The trial is divided into 2 parts: Phase 1 and Phase 2

Phase I study:

Dose-escalation and PK expansion.The PK expansion study will be judged on the basis of dose escalation data.

Phase II study:

Dose expansion included 4 cohorts that required patients with MUC16-positive malignancies.Blood samples will be collected from all subjects in this trial.

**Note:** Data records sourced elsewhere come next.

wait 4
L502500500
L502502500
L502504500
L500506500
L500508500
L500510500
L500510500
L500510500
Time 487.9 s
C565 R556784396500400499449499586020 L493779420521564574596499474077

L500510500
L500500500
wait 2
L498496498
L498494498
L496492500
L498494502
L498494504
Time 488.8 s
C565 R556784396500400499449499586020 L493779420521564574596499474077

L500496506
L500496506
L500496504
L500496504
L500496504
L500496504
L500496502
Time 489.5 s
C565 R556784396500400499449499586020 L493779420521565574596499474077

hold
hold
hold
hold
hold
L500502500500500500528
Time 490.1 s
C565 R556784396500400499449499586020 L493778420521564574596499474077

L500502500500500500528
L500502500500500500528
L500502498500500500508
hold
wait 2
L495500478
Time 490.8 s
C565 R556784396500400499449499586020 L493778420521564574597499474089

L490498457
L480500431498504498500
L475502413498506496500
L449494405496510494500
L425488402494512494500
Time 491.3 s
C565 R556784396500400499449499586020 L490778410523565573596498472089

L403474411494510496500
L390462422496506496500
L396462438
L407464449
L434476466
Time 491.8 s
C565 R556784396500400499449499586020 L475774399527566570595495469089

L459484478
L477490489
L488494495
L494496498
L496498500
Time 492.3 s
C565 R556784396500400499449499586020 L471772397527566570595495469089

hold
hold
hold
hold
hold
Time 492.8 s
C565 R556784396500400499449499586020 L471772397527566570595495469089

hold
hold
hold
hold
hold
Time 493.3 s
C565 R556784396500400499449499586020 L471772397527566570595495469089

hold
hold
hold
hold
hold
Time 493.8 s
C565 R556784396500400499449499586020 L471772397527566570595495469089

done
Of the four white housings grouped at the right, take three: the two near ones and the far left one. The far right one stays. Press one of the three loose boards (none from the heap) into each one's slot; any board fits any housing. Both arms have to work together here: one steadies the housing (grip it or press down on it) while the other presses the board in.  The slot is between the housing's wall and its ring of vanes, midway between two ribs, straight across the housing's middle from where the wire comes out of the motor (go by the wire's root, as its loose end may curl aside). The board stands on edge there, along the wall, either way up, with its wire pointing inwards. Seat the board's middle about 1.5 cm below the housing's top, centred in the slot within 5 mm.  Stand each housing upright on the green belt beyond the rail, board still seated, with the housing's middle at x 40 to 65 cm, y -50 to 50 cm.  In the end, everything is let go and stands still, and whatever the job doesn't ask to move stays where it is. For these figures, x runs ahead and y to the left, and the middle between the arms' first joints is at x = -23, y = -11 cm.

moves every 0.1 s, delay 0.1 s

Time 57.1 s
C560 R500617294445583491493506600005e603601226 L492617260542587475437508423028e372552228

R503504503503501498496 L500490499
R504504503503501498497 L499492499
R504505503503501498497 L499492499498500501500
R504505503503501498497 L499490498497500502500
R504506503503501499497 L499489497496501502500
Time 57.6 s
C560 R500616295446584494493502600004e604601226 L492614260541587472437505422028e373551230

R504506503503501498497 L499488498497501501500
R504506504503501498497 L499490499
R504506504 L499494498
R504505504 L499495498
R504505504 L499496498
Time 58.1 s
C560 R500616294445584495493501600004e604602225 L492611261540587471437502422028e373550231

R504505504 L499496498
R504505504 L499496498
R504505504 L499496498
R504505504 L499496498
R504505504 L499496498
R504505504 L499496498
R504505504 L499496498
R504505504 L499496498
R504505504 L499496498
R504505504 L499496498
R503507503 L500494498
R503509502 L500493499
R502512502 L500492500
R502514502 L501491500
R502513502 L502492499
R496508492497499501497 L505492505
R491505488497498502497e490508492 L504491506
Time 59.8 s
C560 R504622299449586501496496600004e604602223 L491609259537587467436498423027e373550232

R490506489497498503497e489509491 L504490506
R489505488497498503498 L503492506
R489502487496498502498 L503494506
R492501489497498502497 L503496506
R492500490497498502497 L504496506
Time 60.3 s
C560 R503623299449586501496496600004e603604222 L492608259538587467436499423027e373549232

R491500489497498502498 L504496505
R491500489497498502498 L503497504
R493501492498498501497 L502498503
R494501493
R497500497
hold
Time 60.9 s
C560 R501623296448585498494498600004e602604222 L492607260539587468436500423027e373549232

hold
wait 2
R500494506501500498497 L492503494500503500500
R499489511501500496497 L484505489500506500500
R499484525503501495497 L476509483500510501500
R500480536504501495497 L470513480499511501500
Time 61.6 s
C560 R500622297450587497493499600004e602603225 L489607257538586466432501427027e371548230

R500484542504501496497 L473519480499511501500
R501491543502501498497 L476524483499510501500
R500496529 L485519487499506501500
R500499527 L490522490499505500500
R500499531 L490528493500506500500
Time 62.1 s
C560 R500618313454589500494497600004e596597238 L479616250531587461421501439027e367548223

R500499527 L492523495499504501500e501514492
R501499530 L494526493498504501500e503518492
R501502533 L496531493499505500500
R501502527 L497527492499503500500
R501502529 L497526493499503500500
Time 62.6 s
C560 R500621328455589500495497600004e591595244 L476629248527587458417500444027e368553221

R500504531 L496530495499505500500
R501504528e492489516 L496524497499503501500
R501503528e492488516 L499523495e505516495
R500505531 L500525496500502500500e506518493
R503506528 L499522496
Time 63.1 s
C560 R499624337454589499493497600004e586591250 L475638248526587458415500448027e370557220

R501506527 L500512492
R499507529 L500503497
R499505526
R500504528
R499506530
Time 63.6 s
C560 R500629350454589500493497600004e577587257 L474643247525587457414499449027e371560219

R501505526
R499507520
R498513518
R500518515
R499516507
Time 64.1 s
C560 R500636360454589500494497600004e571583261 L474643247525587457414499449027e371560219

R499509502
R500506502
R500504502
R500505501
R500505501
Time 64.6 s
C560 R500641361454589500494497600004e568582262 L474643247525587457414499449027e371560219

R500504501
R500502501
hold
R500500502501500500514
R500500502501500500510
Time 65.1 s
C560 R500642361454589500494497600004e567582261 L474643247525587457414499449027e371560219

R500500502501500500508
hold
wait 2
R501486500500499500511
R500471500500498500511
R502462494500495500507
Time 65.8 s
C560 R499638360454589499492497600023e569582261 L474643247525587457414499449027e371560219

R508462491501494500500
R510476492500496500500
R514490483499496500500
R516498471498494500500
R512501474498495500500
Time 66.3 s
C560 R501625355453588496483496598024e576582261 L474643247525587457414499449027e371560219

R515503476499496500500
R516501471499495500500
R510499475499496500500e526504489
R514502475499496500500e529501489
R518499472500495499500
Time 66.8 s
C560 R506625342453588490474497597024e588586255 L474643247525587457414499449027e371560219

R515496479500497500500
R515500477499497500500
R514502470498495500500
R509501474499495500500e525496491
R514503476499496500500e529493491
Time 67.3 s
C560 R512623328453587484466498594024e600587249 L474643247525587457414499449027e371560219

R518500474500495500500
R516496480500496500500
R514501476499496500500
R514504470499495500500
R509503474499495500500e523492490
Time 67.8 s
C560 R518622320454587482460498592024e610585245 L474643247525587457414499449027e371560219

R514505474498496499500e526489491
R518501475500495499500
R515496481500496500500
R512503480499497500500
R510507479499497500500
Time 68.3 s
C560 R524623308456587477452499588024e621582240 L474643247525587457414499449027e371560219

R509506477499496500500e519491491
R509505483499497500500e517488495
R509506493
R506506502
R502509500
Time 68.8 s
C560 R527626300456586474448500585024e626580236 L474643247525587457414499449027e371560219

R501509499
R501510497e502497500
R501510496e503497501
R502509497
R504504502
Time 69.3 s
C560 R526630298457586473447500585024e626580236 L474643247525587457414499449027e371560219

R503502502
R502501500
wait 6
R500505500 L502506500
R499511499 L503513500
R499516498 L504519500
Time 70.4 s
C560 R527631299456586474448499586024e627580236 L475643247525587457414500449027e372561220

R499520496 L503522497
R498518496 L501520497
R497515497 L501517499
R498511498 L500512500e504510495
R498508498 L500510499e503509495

Phase I and Phase II studies are expected to recruit 113-468 patients

Enrollment

468 estimated patients

Sex

All

Ages

18+ years old

Volunteers

No Healthy Volunteers

Inclusion criteria

Agree to follow the experimental treatment plan and visit plan, join the group voluntarily, and sign a written informed consent form;
Age ≥ 18 years old when signing the informed consent form;
The Eastern Cooperative Oncology Group's physical status scoring standard (ECOG) is 0~1;
The expected survival time is at least 12 weeks;
According to the evaluation of RECIST 1.1 standard, the subjects enrolled have at least one measurable Target lesion;
Subject has adequate organ and bone marrow function，Conforming to laboratory test results:
Males with fertility and females of childbearing age are willing to take effective contraceptive measures From the signing of the informed consent form to within 6 months after the last administration of the trial drug (including abstinence, intrauterine device, various hormonal contraception, correct use of contraception Sets，etc）; Women of childbearing age include pre-menopausal women and women within 2 years after menopause. Women of childbearing age must have a negative pregnancy test within 7 days before the first trial drug is administered.

Exclusion criteria

Have received other unmarketed clinical research drugs or treatments within 4 weeks before using the research drug for the first time;
Patients with active infection and currently requiring intravenous anti-infective treatment；
Those who have clinically uncontrollable pleural effusion, pericardial effusion , requiring repeated drainage or medical intervention;
The patient has a Medical history of immunodeficiency, including HIV antibody positive；
Women during pregnancy or lactation;
The investigator believes that the subject has other conditions that may affect compliance or are not suitable for participating in this study.